Removing attach_works wich would slow down edits

This forced publish to utilize S3 instead of local files, which should be faster. Many tests needed to change to not attach files to precuration_uploads and instead mock S3
pulibrary · Feb 21, 2023 · c3384ca · c3384ca
1 parent fcfb356
commit c3384ca
Show file tree

Hide file tree

Showing 10 changed files with 159 additions and 242 deletions.
diff --git a/app/models/work.rb b/app/models/work.rb
@@ -124,7 +124,6 @@ def publish_test_doi?
 
   after_save do |work|
     if work.approved?
-      work.attach_s3_resources if !work.pre_curation_uploads.empty? && work.pre_curation_uploads.length > work.post_curation_uploads.length
       work.reload
     end
   end
@@ -384,20 +383,6 @@ def s3_client
 
   delegate :bucket_name, to: :s3_query_service
 
-  # Transmit a HEAD request for an S3 Object in the post-curation Bucket
-  # @param key [String]
-  # @param bucket_name [String]
-  # @return [Aws::S3::Types::HeadObjectOutput]
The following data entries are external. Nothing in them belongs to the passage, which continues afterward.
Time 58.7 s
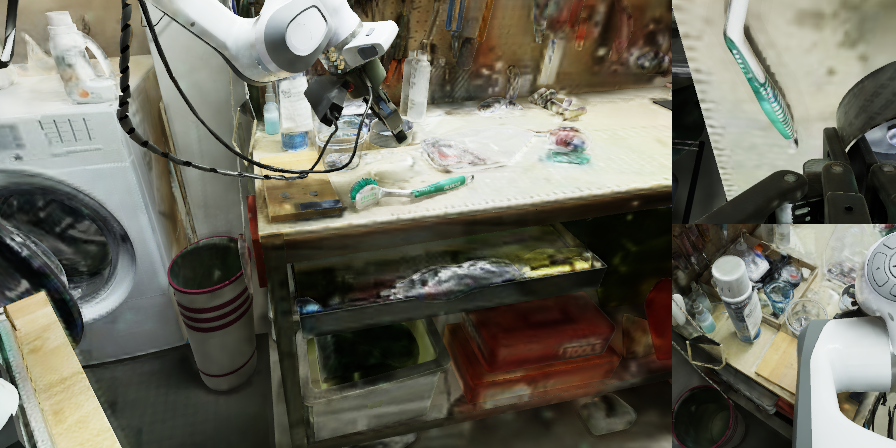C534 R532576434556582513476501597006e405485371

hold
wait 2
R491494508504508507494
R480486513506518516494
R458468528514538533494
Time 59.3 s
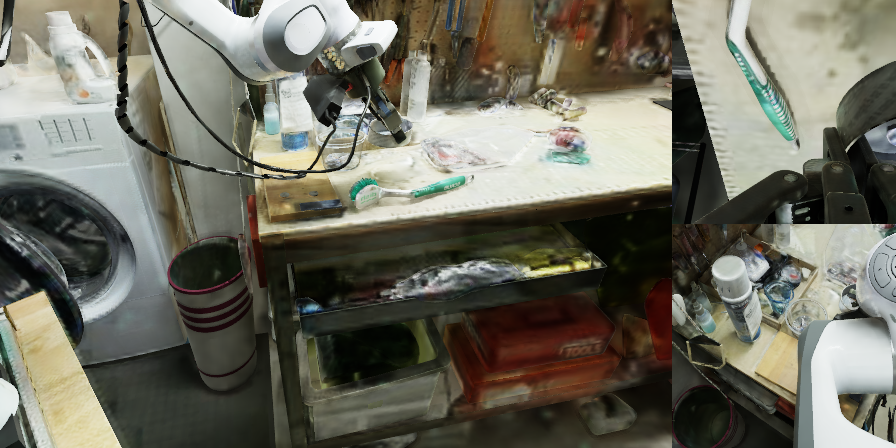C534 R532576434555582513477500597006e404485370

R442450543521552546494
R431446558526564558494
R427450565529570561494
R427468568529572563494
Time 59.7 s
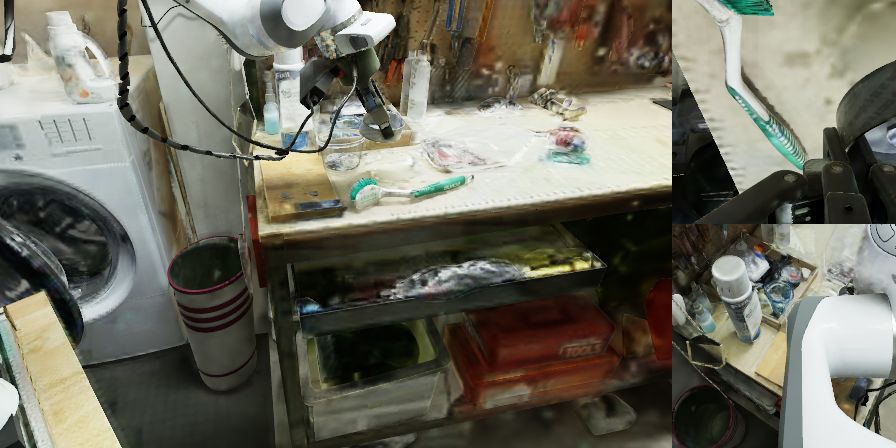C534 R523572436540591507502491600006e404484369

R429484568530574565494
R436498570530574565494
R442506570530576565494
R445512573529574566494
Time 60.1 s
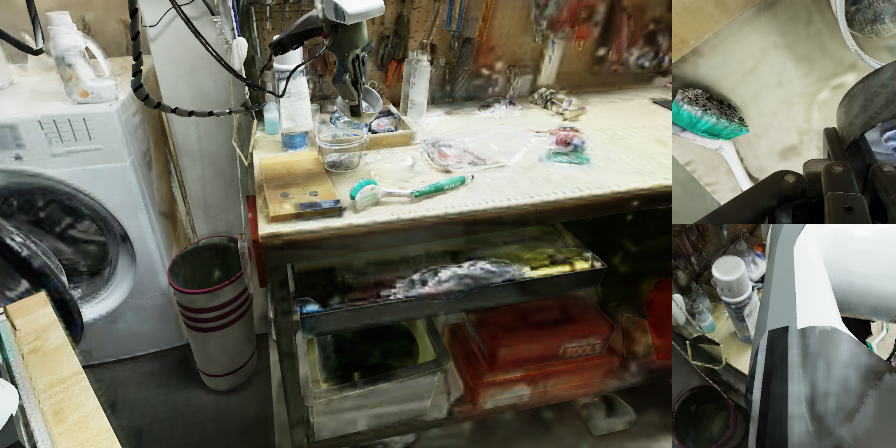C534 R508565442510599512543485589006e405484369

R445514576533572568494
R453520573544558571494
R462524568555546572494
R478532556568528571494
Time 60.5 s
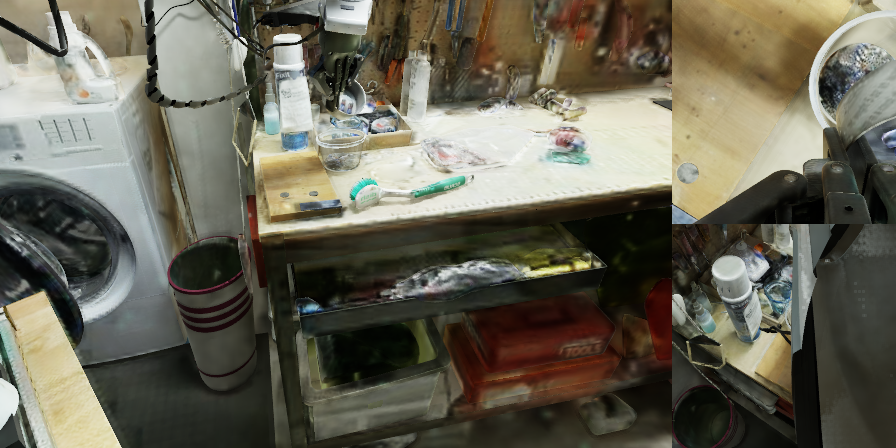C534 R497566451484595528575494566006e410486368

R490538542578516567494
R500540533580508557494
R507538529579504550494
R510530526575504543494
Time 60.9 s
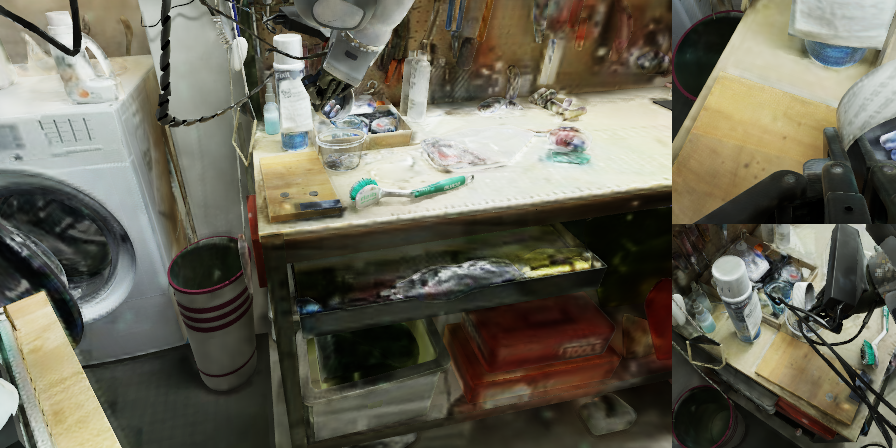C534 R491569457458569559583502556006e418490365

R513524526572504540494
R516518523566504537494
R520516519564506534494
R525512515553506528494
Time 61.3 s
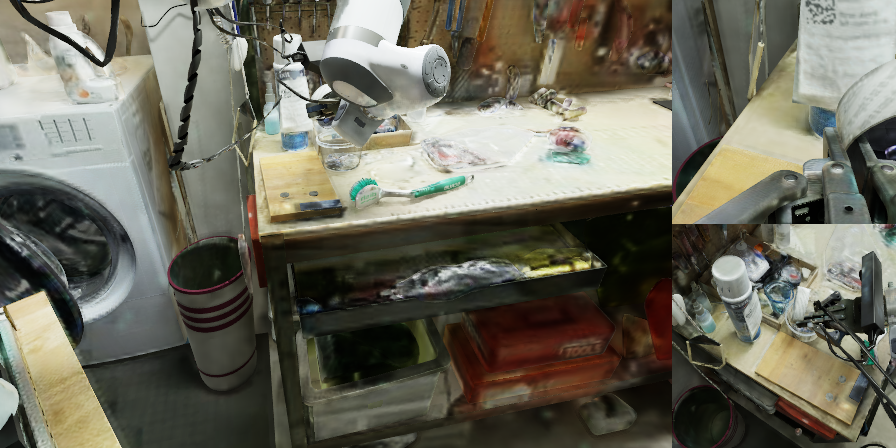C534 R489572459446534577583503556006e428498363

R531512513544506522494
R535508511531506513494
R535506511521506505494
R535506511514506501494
-  def find_post_curation_s3_object(bucket_name:, key:)
-    s3_client.head_object({
-                            bucket: bucket_name,
-                            key: key
-                          })
-    true
-  rescue Aws::S3::Errors::NotFound
-    nil
-  end
-
   # Generates the S3 Object key
   # @return [String]
   def s3_object_key
@@ -408,6 +393,8 @@ def s3_object_key
   # @param bucket_name location to be checked to be found
   # @return [Aws::S3::Types::HeadObjectOutput]
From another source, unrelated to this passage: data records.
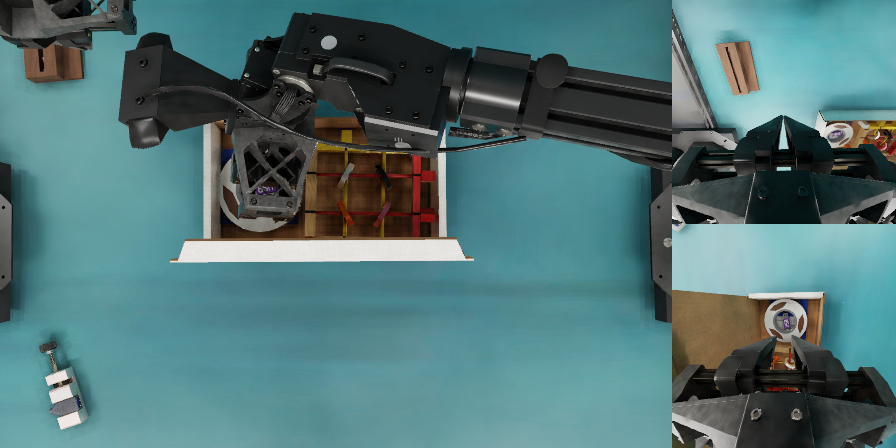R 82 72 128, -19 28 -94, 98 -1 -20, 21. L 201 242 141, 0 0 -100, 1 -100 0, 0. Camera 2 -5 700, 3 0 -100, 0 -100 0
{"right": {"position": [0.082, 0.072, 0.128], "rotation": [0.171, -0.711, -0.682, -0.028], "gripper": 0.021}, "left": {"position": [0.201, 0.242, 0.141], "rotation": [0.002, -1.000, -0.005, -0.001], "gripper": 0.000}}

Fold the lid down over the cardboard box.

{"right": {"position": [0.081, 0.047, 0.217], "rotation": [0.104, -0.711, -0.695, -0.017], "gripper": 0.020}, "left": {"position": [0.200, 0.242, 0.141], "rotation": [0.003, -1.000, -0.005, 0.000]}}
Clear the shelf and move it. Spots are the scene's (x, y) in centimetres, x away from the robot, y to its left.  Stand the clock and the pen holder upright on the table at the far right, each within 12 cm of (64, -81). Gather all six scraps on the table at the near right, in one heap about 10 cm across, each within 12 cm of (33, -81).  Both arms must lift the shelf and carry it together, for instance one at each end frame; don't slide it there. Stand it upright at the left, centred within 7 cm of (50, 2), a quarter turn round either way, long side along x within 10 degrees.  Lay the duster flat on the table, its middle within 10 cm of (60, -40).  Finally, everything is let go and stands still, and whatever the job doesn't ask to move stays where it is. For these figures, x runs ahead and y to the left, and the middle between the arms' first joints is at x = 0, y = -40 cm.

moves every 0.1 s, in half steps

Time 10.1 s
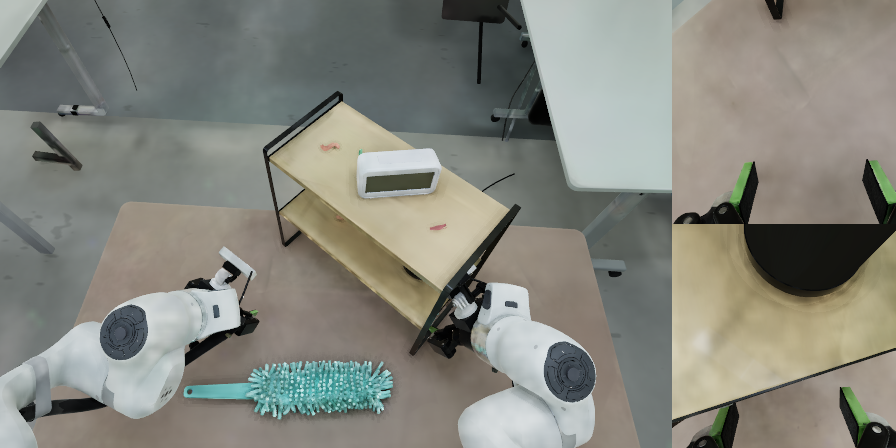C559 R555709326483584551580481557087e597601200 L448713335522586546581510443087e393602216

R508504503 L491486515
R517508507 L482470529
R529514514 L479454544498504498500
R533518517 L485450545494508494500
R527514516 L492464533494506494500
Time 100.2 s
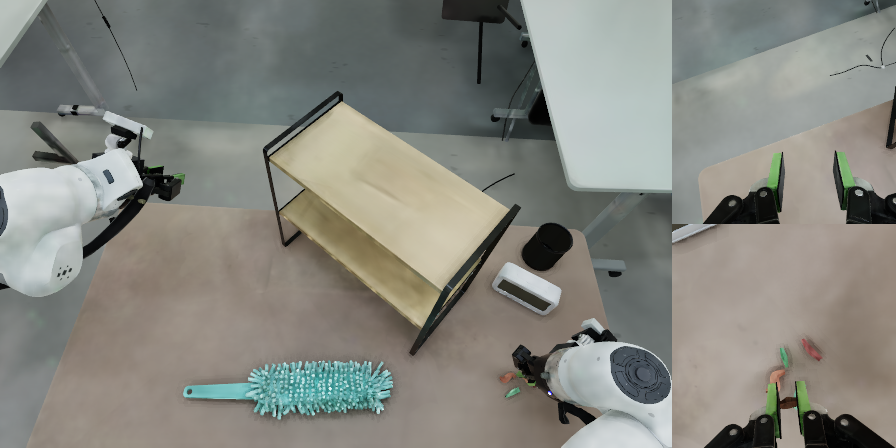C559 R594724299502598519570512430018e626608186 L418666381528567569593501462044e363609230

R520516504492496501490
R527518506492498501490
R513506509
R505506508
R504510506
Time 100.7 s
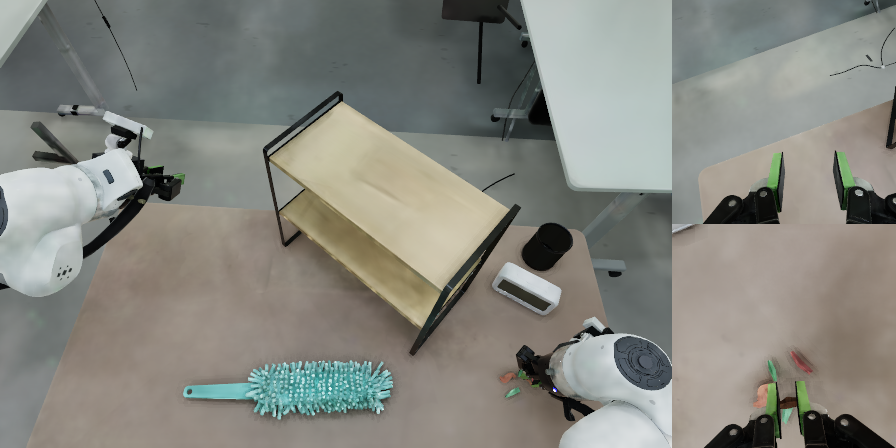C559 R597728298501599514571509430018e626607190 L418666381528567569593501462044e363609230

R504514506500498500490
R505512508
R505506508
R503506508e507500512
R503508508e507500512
   def find_post_curation_s3_dir(bucket_name:)
+    # TODO: Directories really do not exists in S3
+    #      if we really need this check then we need to do something else to check the bucket
     s3_client.head_object({
                             bucket: bucket_name,
                             key: s3_object_key
@@ -417,34 +404,6 @@ def find_post_curation_s3_dir(bucket_name:)
     nil
   end
 
-  # Transmit a DELETE request for the S3 directory in the pre-curation Bucket
-  # @return [Aws::S3::Types::DeleteObjectOutput]
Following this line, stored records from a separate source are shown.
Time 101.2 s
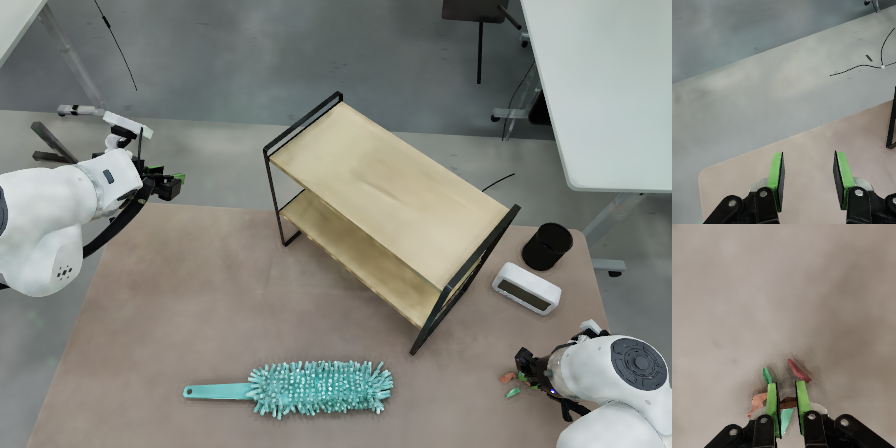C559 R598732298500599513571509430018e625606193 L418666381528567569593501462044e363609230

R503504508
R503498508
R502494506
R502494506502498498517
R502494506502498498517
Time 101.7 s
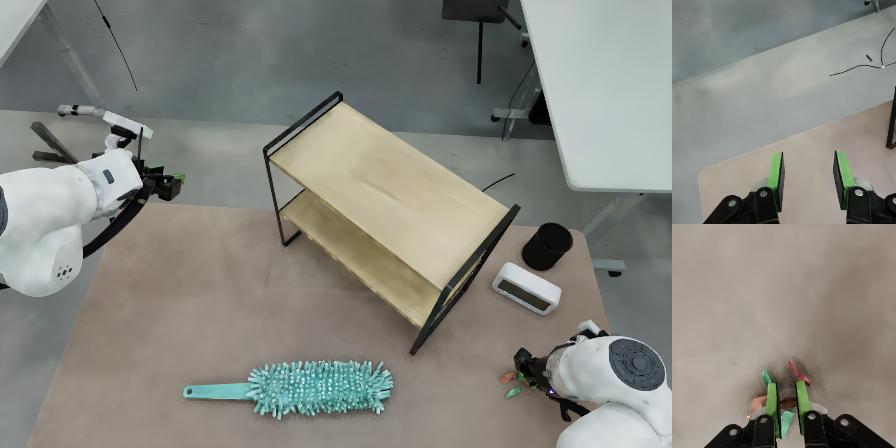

-  def delete_pre_curation_s3_dir
-    s3_client.delete_object({
-                              bucket: bucket_name,
-                              key: s3_object_key
-                            })
-  rescue Aws::S3::Errors::ServiceError => error
-    raise(StandardError, "Failed to delete the pre-curation S3 Bucket directory #{s3_object_key}: #{error}")
-  end
-
-  # This is invoked within the scope of #after_save. Attachment objects require that the parent record be persisted (hence, #before_save is not an option).
-  # However, a consequence of this is that #after_save is invoked whenever a new attached Blob or Attachment object is persisted.
-  def attach_s3_resources
-    return if approved?
-    changes = []
-    # This retrieves and adds S3 uploads if they do not exist
-    pre_curation_s3_resources.each do |s3_file|
-      if add_pre_curation_s3_object(s3_file)
-        changes << { action: :added, filename: s3_file.filename }
-      end
-    end
-
-    # Log the new files, but don't link the change to the current_user since we really don't know
-    # who added the files directly to AWS S3.
-    log_file_changes(changes, nil)
-  end
-
   def as_json(options = nil)
     if options&.present?
       raise(StandardError, "Received options #{options}, but not supported")
@@ -668,7 +627,7 @@ def add_pre_curation_s3_object(s3_file)
 
     def publish_precurated_files
       # An error is raised if there are no files to be moved
-      raise(StandardError, "Attempting to publish a Work without attached uploads for #{s3_object_key}") if pre_curation_uploads.empty? && post_curation_uploads.empty?
+      raise(StandardError, "Attempting to publish a Work without attached uploads for #{s3_object_key}") if pre_curation_uploads_fast.empty? && post_curation_uploads.empty?
 
       # We need to explicitly access to post-curation services here.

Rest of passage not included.